At the same time, users expect the persona to recall their uploaded knowledge accurately, which means any optimization that saves cost must not degrade retrieval quality or introduce hallucinations. Voyage‑3.5‑lite’s retrieval‑focused design allows MyClone to hit this balance: high‑fidelity grounding with a much lighter retrieval stack.

Product-Level Benefits for MyClone :

From a product and business perspective, the embedding migration unlocks several advantages:

Better UX at scale: Faster responses improve perceived intelligence and trust, especially in voice interactions where humans are highly sensitive to delay.
Lower infra cost per persona: 3× storage savings and faster queries mean cheaper vector DB and compute, allowing MyClone to host more user knowledge for the same budget.
Headroom for richer features: Freed-up latency and cost can be reinvested into deeper RAG pipelines, more reranking, or multi‑step reasoning without exceeding user latency budgets.
Future flexibility: Voyage‑3.5‑lite supports multiple dimensions and quantization schemes (e.g., int8, binary), opening the door to further optimizations like ultra‑cheap archival memory or hybrid binary‑plus‑float retrieval strategies.

For MyClone, these gains compound: each user’s digital persona can reference more documents, answer faster, and operate more cheaply—while staying faithful to the user’s own voice, style, and knowledge.

Strategic Takeaways :

The shift from OpenAI’s 1536‑dim embeddings to Voyage‑3.5‑lite 512‑dim embeddings shows how embedding choice is a product decision, not just an infra detail.

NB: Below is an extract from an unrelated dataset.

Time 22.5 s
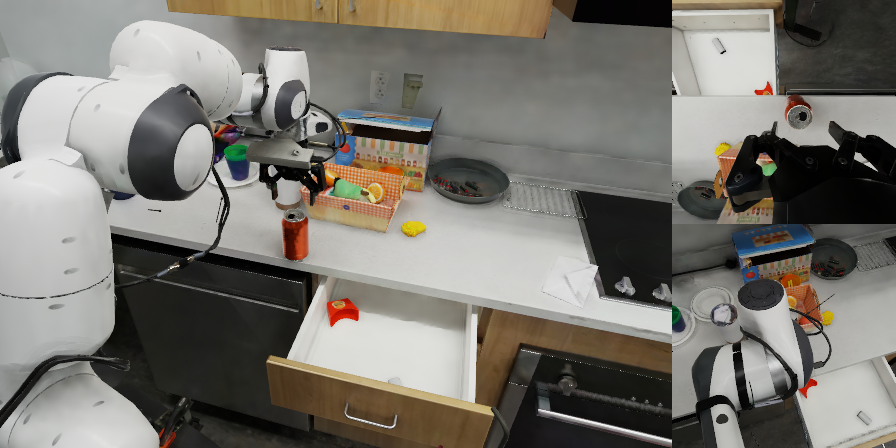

By aligning the embedding model with the needs of high‑scale RAG—fast, cost‑efficient retrieval with strong semantic quality—MyClone improved both user experience and unit economics in one move.

As RAG systems mature, embedding models like Voyage‑3.5‑lite that are explicitly optimized for flexible dimensions, quantization, and retrieval quality will increasingly become the default for latency‑sensitive, knowledge‑heavy products like digital personas.